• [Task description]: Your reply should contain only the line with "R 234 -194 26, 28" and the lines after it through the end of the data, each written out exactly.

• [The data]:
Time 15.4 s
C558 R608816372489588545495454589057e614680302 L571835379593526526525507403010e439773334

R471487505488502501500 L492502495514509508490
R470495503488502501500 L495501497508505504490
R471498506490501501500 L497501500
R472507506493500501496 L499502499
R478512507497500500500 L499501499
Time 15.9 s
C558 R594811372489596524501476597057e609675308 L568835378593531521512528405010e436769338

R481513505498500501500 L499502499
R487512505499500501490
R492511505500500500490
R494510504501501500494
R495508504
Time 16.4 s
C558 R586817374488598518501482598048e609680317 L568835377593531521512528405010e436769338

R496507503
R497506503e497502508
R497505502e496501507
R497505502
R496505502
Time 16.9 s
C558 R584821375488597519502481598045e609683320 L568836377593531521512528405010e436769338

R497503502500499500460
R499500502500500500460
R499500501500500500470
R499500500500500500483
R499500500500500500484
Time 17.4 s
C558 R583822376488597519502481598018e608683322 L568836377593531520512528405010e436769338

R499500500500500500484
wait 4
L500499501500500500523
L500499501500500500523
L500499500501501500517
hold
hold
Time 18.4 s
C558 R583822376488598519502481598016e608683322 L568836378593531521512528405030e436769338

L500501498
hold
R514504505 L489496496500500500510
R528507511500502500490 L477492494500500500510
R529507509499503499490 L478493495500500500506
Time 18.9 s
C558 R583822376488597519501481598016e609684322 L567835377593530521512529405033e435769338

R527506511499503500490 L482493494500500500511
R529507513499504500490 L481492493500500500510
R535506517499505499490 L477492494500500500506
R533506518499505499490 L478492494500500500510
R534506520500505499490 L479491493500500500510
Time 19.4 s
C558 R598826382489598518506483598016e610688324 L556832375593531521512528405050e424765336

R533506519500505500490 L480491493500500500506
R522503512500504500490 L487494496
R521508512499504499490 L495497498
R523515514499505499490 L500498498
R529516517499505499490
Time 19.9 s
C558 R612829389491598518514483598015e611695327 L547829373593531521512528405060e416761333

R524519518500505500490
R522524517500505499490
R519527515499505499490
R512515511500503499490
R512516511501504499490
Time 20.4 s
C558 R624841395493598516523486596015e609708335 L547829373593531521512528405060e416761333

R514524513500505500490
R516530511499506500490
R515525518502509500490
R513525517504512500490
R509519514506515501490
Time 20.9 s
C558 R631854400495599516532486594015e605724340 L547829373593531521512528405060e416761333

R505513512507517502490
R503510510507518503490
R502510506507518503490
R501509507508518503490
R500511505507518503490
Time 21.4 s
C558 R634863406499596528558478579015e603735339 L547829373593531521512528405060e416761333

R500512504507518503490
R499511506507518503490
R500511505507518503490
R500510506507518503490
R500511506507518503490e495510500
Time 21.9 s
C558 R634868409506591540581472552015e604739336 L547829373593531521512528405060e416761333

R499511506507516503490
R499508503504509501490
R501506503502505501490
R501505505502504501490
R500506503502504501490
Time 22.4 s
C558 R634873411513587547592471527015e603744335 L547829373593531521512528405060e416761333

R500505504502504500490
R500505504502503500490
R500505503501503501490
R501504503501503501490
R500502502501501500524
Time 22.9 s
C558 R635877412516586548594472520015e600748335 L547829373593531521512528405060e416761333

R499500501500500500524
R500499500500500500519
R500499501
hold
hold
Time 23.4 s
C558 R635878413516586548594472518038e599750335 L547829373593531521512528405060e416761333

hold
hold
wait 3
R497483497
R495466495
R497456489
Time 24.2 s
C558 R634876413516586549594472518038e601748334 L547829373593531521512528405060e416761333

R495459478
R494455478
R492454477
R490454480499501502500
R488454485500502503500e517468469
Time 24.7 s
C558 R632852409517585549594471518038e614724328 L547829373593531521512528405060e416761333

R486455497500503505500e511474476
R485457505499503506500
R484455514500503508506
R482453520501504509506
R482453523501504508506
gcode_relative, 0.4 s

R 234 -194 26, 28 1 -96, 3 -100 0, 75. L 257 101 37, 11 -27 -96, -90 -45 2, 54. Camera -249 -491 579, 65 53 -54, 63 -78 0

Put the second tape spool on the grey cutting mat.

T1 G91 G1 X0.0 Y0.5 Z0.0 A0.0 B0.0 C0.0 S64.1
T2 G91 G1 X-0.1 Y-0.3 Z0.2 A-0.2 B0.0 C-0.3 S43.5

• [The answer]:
R 234 -194 26, 28 1 -96, 3 -100 0, 75. L 257 101 37, 11 -27 -96, -90 -45 2, 54. Camera -249 -491 579, 65 53 -54, 63 -78 0

Put the second tape spool on the grey cutting mat.

T1 G91 G1 X0.0 Y0.5 Z0.0 A0.0 B0.0 C0.0 S64.1
T2 G91 G1 X-0.1 Y-0.3 Z0.2 A-0.2 B0.0 C-0.3 S43.5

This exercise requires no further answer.